Myths, facts and other treatment options for depression

January 31, 2022

By Nicholas Mischel, MD, Interventional Psychiatrist, Department of Psychiatry and Behavioral Health

Myths

  • Depression is only feeling sad.
  • Depression is only feeling stressed.
  • Depression is only feeling like you want to give up.

Facts

  • Depression affects brain and nervous system function (neuro-physiology).
  • Depression affects how we control our thoughts and feelings about ourselves and others (neuro-psychology).
  • Most of the time, a treatment plan can be individualized that ends up working well (personalized medicine). If first- or second-line treatment is not effective, there are newer options.

Other treatment options

There are new options to treat depression when usual first or second line treatment is not effective. One new option that involves direct stimulation of the brain is called repetitive transcranial magnetic stimulation (rTMS). rTMS is very different from ECT, electroconvulsive therapy, which is also popularly known as “shock therapy”. ECT is the most potent and effective treatment for depression, however it’s somewhat invasive procedure limits it’s use to severe and life-threatening cases. rTMS uses an electro-magnet to create small, localized electrical currents in brain and nerve tissue. Repeated stimulation (the ‘repetitive’ part) with an electro-magnet causes persistent changes in brain and nerve activity to reduce or reverse the neuro-physiologic effects of depression for a period of time following stimulation.
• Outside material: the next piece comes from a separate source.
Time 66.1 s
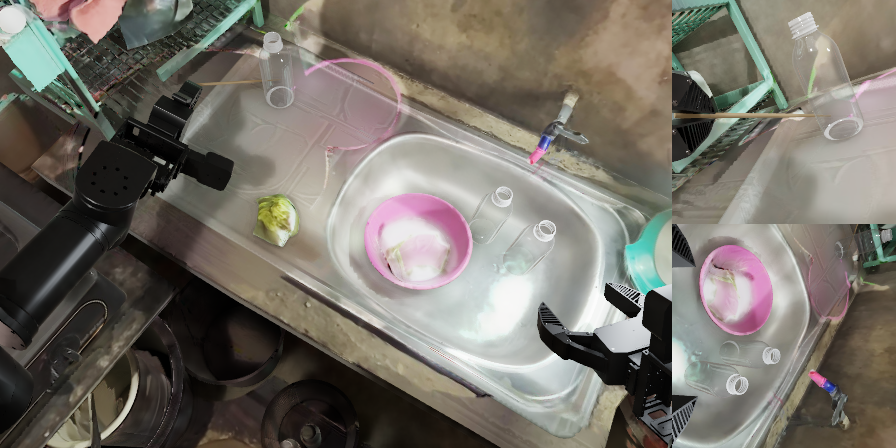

Consecutive rTMS sessions increase the durability of this effect, and 30-40 consecutive sessions can produce a persistent anti-depressant effect. There is also a new class of medications for depression called “rapid-acting antidepressants” or “RAADs”. RAADs are medicines that are administered, usually by infusion, to a person in a doctor’s office while they are monitored for a period of time. These medicines can relieve depression and suicidal thinking as quickly as within 1 to 3 days although the effects of one infusion usually does not last more than two to three weeks. Procedures involving RAADs commonly include adjunctive, or, additional combined treatment with RAADs plus psychotherapy or RAADs plus a traditional antidepressant medicine.
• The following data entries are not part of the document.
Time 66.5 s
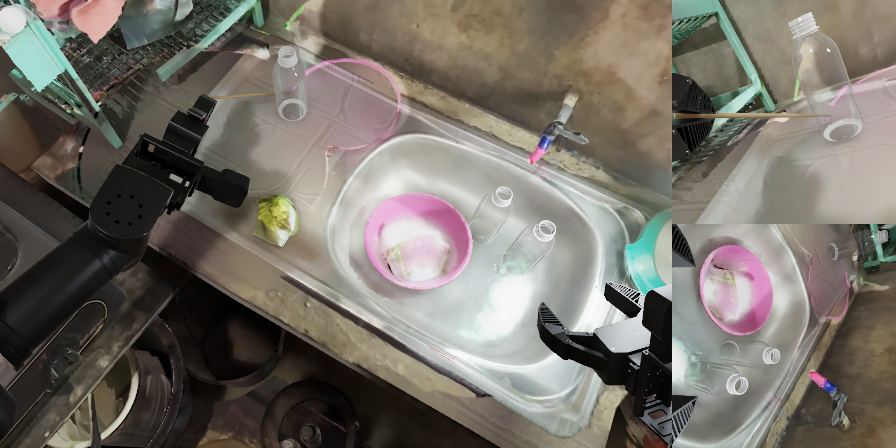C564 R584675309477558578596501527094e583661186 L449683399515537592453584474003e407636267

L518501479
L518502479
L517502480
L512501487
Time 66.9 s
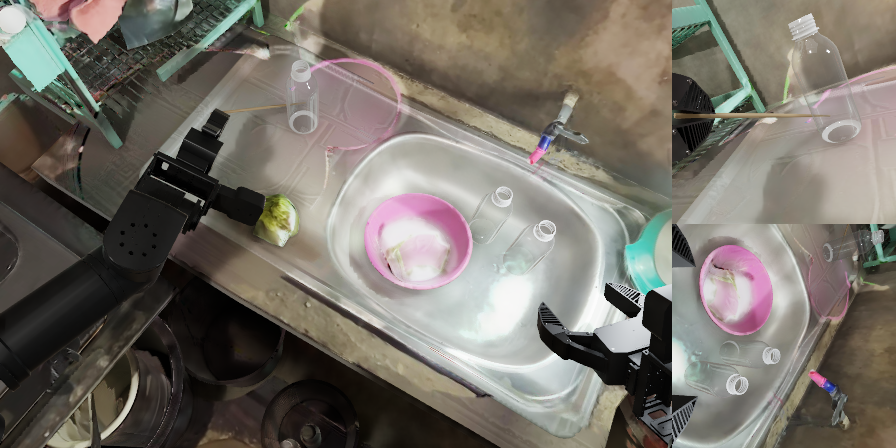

Wayne Health has a long history of research and treatment patients with TRD, and Wayne State University was the first group in southeast Michigan to establish an academic interventional psychiatry service to provide rTMS and RAAD treatments. Wayne Health offers both rTMS and RAAD procedures as well as general evaluation and treatment recommendations for “treatment-resistant depression”, TRD, or depression that doesn’t respond to traditional medicines and psychotherapy. Wayne Health refers to community partners for ECT when indicated.

Wayne Health Interventional Psychiatry is a sub-specialty referral service. Patients being treated for TRD with rTMS or RAAD procedures need to maintain a primary psychiatrist or other provider to continue medication management and/or psychotherapy for depression. rTMS is approved for other psychiatric conditions, including obsessive-compulsive disorder (OCD), and WSU is involved in clinical research to develop additional protocols and indications.